8. O arguido, após não ter entregado os primeiros montantes destinados à Segurança Social que havia deduzido nas referidas remunerações, praticou o mesmo tipo de conduta ao longo de todos os restantes meses e anos referidos em 3., porquanto, em virtude de não ter sido sujeito a inspeção regular por parte dos competentes serviços de fiscalização, se convenceu que a atuação que vinha levando a cabo estava a ser bem-sucedida, o que motivou a instalação de um ambiente favorável à sua reiteração na prática descrita que levou a cabo, homogeneamente, ao longo desse período de tempo.
9. Fiscalmente, a sociedade arguida estava enquadrada no regime de IVA de periodicidade mensal.
10. No âmbito da sua atividade comercial a arguida prestou serviços a título oneroso, sujeitos a IVA, cujo montante foi calculado aquando da faturação dos mesmos e incluído no preço global, que foi pago.
11. No mês de outubro de 2019 decidiu o arguido não entregar nos cofres do Estado os valores liquidados e retidos a título de IVA.
12. A arguida emitiu faturas e realizou vendas a dinheiro no mês de agosto de 2019, sobre as quais liquidou IVA, competindo-lhe proceder à entrega de 17.502,28€ (dezassete mil quinhentos e dois euros e vinte e oito cêntimos) à administração fiscal.

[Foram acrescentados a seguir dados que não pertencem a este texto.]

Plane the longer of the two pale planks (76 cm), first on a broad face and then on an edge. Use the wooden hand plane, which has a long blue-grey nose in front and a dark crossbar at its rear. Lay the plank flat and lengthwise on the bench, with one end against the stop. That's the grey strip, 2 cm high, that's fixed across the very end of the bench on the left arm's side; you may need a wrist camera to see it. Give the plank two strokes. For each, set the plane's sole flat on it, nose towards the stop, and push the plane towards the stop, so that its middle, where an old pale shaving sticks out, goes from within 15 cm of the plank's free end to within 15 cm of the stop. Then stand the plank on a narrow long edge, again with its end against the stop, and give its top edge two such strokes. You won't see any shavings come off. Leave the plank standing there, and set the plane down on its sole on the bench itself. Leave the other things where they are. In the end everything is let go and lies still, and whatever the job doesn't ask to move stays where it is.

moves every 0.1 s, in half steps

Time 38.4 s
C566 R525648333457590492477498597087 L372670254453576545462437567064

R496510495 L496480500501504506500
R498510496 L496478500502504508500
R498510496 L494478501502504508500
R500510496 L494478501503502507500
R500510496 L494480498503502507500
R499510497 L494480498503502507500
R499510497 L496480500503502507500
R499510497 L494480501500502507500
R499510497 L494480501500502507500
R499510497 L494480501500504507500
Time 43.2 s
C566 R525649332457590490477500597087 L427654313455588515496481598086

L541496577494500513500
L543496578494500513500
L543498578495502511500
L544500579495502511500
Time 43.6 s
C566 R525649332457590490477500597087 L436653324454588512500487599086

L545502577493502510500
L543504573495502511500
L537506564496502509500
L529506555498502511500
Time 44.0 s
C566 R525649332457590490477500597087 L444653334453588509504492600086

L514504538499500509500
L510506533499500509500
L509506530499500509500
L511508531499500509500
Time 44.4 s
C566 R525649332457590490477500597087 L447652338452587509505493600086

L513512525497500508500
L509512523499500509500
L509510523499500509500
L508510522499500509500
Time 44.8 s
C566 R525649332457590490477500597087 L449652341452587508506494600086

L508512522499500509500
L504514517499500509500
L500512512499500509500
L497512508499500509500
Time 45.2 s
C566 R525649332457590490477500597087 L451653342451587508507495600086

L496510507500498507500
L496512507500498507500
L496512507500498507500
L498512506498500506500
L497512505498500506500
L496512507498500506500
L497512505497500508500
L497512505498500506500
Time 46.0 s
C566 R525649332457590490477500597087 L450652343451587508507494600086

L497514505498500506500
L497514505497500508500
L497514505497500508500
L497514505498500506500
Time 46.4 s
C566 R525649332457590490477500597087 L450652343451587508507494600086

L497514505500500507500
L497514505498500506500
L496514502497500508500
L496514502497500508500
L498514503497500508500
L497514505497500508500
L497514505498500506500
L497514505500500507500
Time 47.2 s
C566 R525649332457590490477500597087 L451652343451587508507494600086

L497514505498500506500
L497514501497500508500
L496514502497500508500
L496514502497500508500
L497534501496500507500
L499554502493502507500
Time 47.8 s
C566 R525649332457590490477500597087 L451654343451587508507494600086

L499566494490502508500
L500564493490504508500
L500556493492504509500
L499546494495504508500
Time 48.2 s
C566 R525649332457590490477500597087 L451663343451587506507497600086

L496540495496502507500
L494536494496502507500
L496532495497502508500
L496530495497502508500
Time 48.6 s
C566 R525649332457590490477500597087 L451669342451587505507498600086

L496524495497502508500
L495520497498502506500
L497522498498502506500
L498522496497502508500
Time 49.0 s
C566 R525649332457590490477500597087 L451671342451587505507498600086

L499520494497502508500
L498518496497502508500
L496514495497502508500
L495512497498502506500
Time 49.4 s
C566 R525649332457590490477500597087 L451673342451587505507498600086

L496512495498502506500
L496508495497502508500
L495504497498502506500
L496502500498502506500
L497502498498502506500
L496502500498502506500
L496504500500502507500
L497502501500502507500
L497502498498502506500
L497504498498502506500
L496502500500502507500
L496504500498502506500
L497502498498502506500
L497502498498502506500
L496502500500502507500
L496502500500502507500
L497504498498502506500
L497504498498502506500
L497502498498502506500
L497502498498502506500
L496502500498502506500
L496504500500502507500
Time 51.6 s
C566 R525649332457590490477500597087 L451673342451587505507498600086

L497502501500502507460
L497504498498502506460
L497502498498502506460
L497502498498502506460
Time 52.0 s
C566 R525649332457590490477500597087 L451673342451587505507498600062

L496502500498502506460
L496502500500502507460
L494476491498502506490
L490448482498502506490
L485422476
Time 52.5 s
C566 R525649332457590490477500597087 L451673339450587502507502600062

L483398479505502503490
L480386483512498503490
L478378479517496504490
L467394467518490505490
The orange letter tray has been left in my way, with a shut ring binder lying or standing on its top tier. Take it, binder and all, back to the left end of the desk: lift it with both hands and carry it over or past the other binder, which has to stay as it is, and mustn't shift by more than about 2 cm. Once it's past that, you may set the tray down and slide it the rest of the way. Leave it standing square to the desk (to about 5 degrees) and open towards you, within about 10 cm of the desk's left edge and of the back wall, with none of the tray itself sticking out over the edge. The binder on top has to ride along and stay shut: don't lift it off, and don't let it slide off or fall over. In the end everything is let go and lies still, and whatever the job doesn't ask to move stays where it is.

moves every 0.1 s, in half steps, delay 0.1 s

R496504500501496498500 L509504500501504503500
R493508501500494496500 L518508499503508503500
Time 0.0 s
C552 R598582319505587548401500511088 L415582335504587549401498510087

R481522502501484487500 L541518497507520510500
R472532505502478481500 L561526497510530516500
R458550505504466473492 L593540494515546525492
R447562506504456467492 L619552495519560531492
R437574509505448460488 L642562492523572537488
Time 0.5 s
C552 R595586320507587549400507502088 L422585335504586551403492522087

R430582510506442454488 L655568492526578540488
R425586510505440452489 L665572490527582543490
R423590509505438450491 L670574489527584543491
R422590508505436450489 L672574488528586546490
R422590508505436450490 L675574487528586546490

13. Em execução daquele desígnio apropriativo, o arguido não remeteu nem fez remeter aos competentes serviços da administração fiscal a prestação tributária assim deduzida e retida pela sociedade, nem até ao dia 10 do 2.º mês seguinte àquele a que respeitava a declaração de IVA, como devia, nem nos noventa dias seguintes ao termo de tal prazo.
14. Agindo do modo descrito, logrou o arguido que a arguida se apropriasse do valor total de 17.502,28€ (dezassete mil quinhentos e dois euros e vinte e oito cêntimos), integrando as disponibilidades financeiras provenientes da falta de entrega daquela prestação tributária no normal giro da sociedade.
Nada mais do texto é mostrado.